Lúcio Lambranho
Em mensagem enviada ao Congresso em Foco, o relator da MP 327/06, deputado Paulo Pimenta (PT-RS), negou ter cedido às pressões da bancada ruralista para alterar o seu parecer à medida provisória que regulamenta o plantio de transgênicos em áreas próximas a unidades de conservação ambiental.
O deputado disse que não aceitará o "patrulhamento de setores que se intitulam donos do assunto e buscam desqualificar qualquer um que não pense como eles". E criticou segmentos da esquerda “que se intitulam donos da verdade e atacam no geral, sem argumentos sólidos, os que pensam diferente”. “Cuba é um dos países que mais investem em biotecnologia, tanto na agricultura como na saúde. Será que o Fidel Castro está ‘a serviço” da Monsanto?’, rebateu (veja a argumentação dos ambientalistas).

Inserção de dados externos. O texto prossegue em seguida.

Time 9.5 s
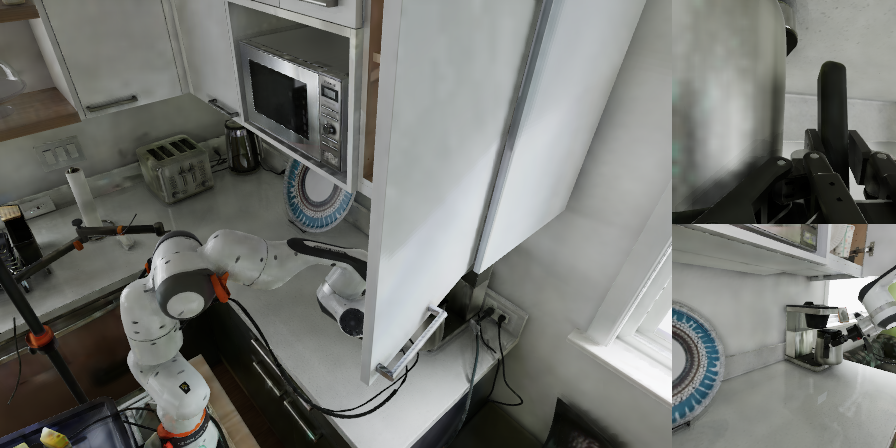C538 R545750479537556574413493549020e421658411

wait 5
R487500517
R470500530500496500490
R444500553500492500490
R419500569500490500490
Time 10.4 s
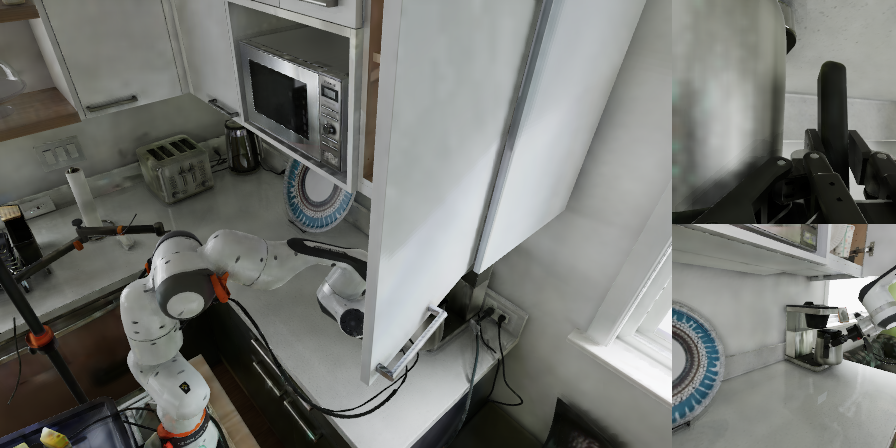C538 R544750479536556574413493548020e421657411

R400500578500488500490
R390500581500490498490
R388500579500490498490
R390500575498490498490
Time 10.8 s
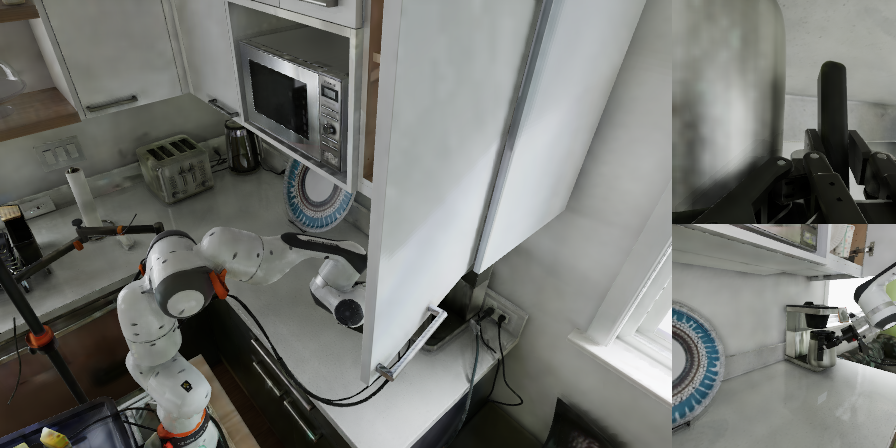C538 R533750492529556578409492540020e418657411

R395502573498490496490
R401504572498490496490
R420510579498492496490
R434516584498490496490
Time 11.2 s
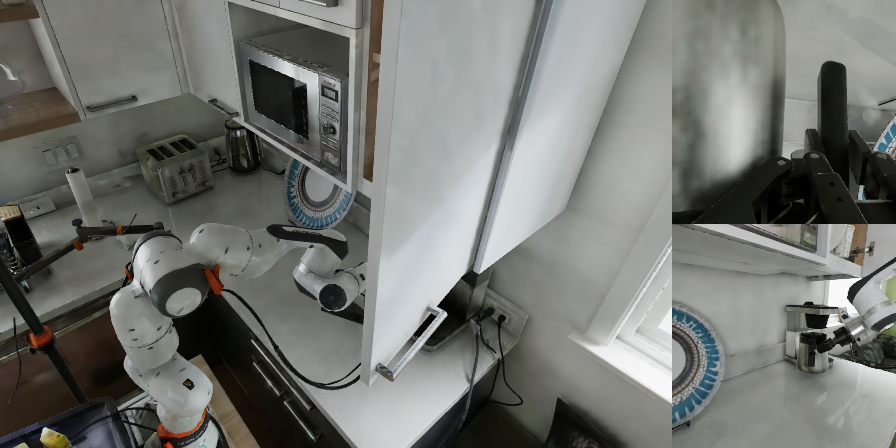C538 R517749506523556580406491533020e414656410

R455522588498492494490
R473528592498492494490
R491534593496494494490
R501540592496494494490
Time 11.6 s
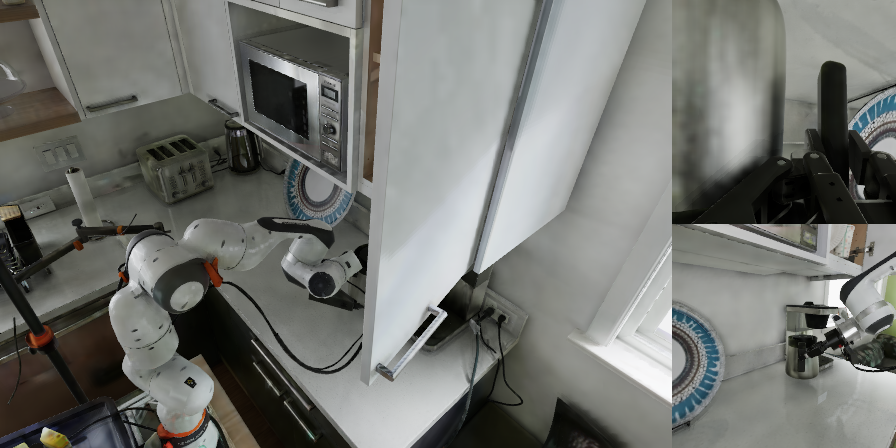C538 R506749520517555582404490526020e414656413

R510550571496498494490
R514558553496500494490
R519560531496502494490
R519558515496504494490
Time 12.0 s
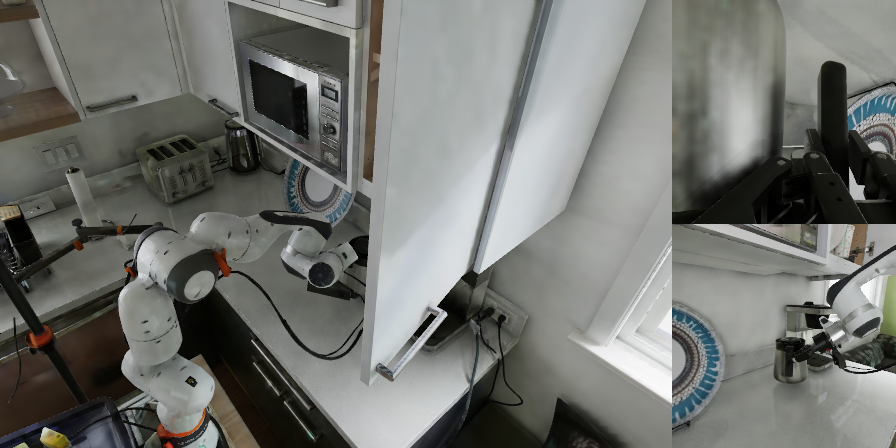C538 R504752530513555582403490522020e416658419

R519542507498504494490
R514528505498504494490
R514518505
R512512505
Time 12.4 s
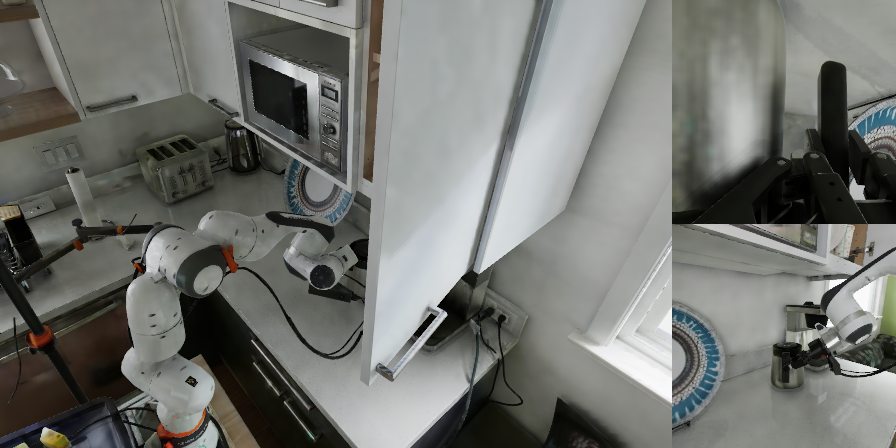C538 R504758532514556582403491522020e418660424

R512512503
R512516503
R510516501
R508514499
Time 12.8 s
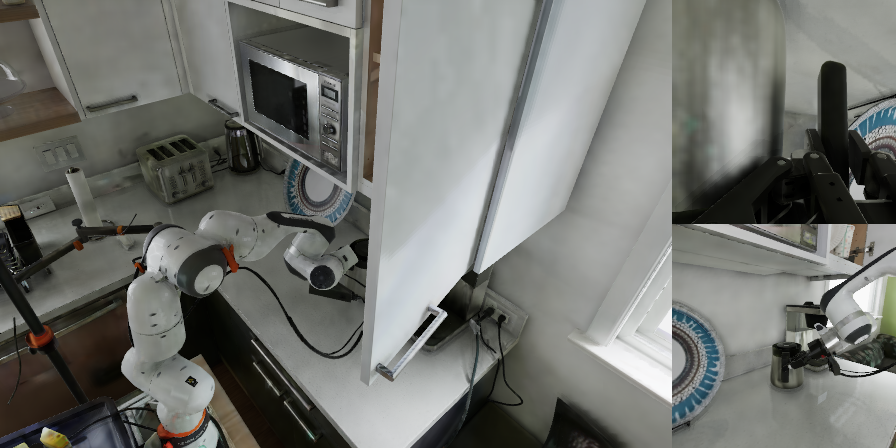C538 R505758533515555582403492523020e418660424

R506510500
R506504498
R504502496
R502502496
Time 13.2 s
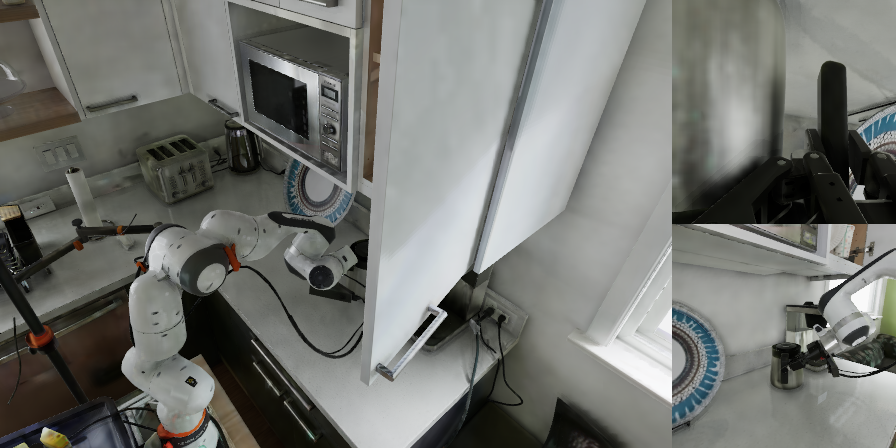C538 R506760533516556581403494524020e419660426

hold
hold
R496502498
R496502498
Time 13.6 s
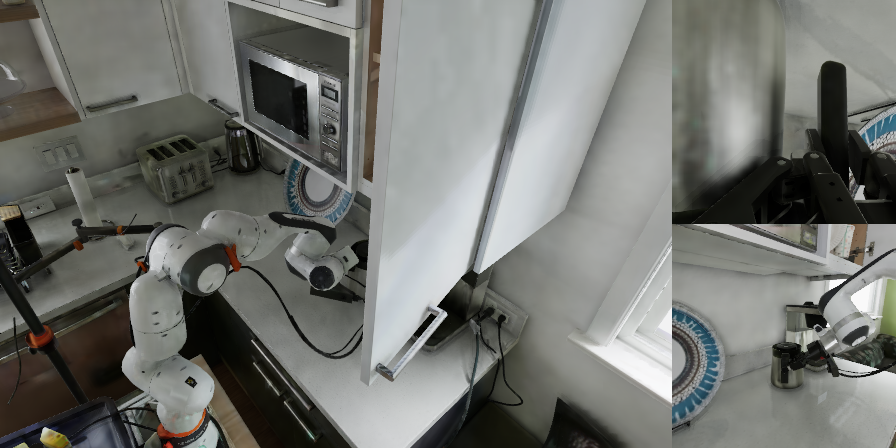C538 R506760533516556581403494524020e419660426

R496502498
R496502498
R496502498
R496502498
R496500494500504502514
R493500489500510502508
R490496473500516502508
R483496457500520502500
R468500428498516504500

A MP 327, que tranca a pauta da Câmara desde o último sábado, está pronta para ser analisada na sessão desta quarta-feira. O relator recebeu intensas críticas por parte das bancadas do PV e do Psol e, ainda, da ala do PT ligada à ministra do Meio Ambiente, Marina Silva, conforme mostrou este site na edição do último dia 14 (leia a reportagem).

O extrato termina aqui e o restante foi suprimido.